I was thru that town last year, it's very frightning to see that amount of damage. I was monitoring the spotternetwork yesterday and there were a lot of chasers all around that area. Maybe we as a community can converge there and lend a hand.
Today's batch of tornadoes nearly paralleled the Friday night event, so it will be extremely difficult to differentiate tornadoes that occurred on Friday from tornadoes that occurred on Saturday. Will be interesting to see what DDC comes out with in the coming days.
That radar loop from page 2 is unreal. Notice how the hook appears to turn into a "ball" just as it crosses over Greensburg. The reflectivity values also increase sharply as it passes over the town. Somehow I never noticed that the night of the event while watching the single scan updates on GR Level 3 but I am now convincved that was a debris ball showing up while the tornado was crossing the town.
Good advice in general, but the Greensburg couplet was so well defined base velocity resolved it just fine. I usually keep GR 3 running for the duration of severe weather events on several different radar site and save hundreds of images in several different modes including base reflectivity, base reflectivity with storm attribute overlays, base reflectivity smoothed, base velocity, and storm relative velocity tilt 1 and 2.

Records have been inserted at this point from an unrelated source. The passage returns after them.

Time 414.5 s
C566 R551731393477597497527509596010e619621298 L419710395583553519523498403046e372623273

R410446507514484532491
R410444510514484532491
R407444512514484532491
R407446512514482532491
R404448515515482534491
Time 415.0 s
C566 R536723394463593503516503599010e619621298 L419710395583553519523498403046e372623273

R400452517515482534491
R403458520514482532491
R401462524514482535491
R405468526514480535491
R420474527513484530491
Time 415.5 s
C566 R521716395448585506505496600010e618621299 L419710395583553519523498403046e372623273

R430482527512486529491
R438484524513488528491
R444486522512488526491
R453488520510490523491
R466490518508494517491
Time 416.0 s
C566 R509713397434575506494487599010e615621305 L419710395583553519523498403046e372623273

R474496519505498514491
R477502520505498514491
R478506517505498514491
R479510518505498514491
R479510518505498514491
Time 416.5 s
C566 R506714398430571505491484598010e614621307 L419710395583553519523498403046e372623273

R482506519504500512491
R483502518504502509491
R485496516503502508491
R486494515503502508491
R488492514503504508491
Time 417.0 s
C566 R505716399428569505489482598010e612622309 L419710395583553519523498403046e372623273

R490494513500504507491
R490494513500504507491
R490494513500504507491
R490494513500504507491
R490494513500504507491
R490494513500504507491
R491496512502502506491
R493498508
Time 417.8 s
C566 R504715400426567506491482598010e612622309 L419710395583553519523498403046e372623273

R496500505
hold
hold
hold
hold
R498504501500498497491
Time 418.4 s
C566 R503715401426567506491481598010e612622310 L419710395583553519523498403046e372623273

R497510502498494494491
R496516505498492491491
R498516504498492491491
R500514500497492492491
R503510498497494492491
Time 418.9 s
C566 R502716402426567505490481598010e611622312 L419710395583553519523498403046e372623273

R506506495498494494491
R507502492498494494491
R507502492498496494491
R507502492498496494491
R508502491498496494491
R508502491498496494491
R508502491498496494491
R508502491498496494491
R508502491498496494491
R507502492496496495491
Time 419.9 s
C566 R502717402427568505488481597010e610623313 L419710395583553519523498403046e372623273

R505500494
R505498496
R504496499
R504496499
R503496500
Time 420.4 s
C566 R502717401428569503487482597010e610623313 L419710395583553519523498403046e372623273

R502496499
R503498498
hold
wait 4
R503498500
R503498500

I'd be curious as to what closer meterological study of this event reveals as what made conditions so perfect for such a violent tornado. After all there have been plenty of very destructive tornadoes between May 4, 1999 and May 3, 2007, but none that quite reached this level of violence. I used to remark after seeing damage from some of the most significant tornadoes of 2005/2006 that if that's not F5 damage, nothing is anymore, but after seeing what's left of Greensburg I can see that there is something uniquely devastating about this tornado. However, on the face of it there didn't seem to be anything different about Friday than other classic severe weather setups in recent years that "just" produced (E)F3-4 tornadoes.